Folic acid is a compound composed of pteridine, p-aminobenzoic acid and glutamic acid, and is a water-soluble B vitamin. Studies have found that folic acid is especially important for pregnant women, such as lack of folic acid within the first 3 months of pregnancy, can lead to fetal neural tube development defects, thereby increasing the incidence of split-brain and anencephaly. Excessive folic acid supplementation can increase the risk of colorectal cancer and breast cancer in pregnant women, develop allergic symptoms, affect the absorption of zinc, and lead to abnormal fetal development.
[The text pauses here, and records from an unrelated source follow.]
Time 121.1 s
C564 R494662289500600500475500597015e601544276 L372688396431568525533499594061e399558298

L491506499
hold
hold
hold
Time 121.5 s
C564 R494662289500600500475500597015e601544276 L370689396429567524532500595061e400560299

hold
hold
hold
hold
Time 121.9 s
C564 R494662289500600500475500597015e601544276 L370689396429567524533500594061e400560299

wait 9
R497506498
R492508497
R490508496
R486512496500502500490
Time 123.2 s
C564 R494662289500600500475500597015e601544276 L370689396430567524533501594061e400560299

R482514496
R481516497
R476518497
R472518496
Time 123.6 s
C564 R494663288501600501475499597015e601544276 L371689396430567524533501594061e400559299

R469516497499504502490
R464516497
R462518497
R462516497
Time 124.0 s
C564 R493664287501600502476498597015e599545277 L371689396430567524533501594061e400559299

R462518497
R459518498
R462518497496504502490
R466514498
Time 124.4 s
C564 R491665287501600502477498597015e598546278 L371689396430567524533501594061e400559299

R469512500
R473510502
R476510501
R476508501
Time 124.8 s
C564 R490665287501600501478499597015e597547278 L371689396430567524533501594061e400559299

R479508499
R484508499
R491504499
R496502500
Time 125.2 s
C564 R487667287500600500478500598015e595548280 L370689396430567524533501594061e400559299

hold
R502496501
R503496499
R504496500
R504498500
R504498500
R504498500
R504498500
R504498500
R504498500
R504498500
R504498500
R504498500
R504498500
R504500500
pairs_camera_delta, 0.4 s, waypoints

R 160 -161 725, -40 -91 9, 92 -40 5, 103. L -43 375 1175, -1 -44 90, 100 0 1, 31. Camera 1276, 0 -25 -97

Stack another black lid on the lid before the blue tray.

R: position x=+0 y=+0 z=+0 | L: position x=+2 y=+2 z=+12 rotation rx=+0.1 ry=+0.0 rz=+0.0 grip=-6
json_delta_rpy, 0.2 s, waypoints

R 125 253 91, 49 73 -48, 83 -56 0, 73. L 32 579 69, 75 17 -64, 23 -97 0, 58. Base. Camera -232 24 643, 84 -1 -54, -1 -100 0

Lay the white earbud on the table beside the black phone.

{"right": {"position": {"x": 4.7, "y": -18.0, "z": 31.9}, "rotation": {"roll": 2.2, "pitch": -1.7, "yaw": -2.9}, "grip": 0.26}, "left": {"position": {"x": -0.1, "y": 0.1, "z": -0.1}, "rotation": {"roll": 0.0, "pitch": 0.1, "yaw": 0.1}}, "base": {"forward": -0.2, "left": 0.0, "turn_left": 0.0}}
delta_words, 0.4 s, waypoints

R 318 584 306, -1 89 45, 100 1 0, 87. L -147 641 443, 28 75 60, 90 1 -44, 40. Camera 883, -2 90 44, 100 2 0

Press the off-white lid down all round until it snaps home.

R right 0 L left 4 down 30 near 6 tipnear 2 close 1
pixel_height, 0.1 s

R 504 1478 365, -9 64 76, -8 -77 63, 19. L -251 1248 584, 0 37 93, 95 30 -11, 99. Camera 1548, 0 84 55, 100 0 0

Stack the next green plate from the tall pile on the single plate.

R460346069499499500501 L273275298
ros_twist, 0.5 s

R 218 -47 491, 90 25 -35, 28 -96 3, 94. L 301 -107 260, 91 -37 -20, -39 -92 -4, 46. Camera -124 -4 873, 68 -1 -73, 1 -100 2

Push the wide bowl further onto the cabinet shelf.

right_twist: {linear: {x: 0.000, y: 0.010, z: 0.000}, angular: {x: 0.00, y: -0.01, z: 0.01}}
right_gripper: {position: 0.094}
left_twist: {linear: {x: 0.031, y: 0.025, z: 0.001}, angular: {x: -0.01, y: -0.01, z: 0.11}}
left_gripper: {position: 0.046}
Scientific research has confirmed that the MTHFR gene is closely related to folic acid metabolism, and the corresponding decrease in enzyme activity caused by these gene variants can inhibit the conversion of homocysteine ​​to methionine, resulting in hypofolate and hyperhomocysteinemia. disease, thereby increasing the risk of neonatal birth defects or spontaneous miscarriage.

By detecting the polymorphism of the MTHFR C677T gene, this kit determines the folic acid metabolism ability of the tested population, assists doctors in evaluating the risk of neonatal neural tube defects, gestational hypertension and other diseases during the perinatal period, and determines the individual of folic acid. Supplementary program.